Top Customer Reviews

By ealovitt HALL OF FAMETOP 100 REVIEWER on October 29, 2001
Format: Paperback Verified Purchase
For those of us who are nervous about the current anthrax outbreak, "Virus X" will not make very soothing bedtime reading. Dr. Ryan describes emerging plagues such as Ebola haemorrhagic fever, AIDS, and Junin fever in grim, gory, pathological detail. If that were not enough to keep his readers sleepless, the author spends the last few chapters theorizing on why new and perhaps deadlier plagues may soon emerge. In the final chapter, "Virus X - The Doomsday Scenario," he discusses the (thus far, theoretical) makeup of a virus that could cause the extinction of the human race.
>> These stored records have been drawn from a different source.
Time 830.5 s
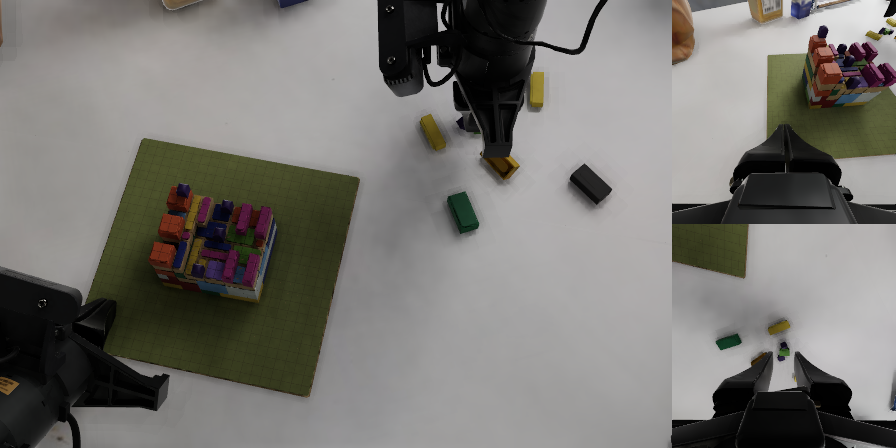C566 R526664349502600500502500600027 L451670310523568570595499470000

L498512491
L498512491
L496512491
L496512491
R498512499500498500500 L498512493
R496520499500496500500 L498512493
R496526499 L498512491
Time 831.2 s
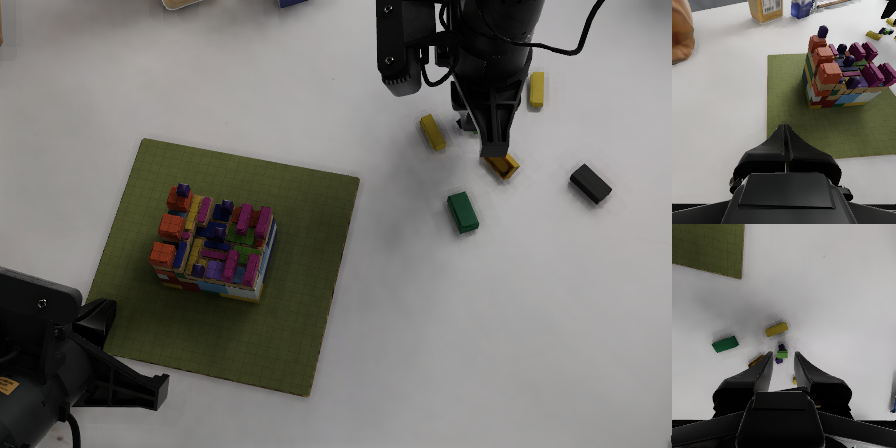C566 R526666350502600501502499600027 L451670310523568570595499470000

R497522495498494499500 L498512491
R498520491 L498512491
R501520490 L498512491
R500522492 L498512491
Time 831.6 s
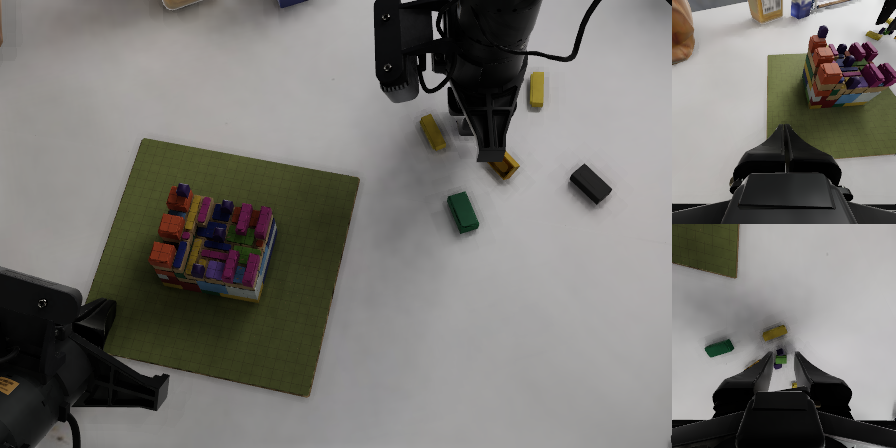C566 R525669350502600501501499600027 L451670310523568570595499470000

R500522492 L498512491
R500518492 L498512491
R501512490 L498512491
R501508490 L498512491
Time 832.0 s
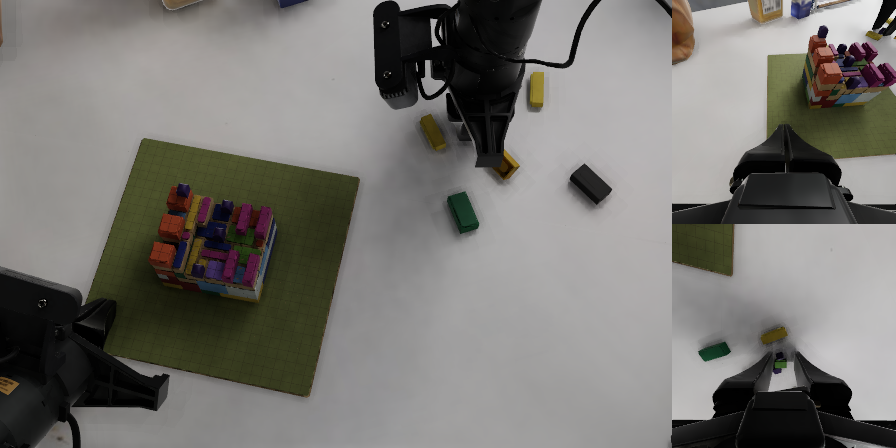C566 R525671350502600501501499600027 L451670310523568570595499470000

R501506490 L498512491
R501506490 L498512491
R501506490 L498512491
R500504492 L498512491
Viruses already exist that are uniformly fatal to people, if not treated. Rabies is one of them, but luckily for us it has a rather clunky delivery system:
"The human rabies virus lives in a symbiotic cycle with bats, from which it is capable of infecting a wide variety of mammals, particularly foxes, coyotes, jackals, and rodents...The virus is programmed to infect the brain centers in the animal that induce uncontrollable rage, while also replicating in the salivary glands to best spread the contagion through the provoked frenzy of biting."
(The bad news is that out of the 5,000+ species of mammals on our planet, a thousand species are bats, and over two thousand species are rodents.)
Another almost uniformly fatal virus with a relatively inefficient delivery system is HIV-1.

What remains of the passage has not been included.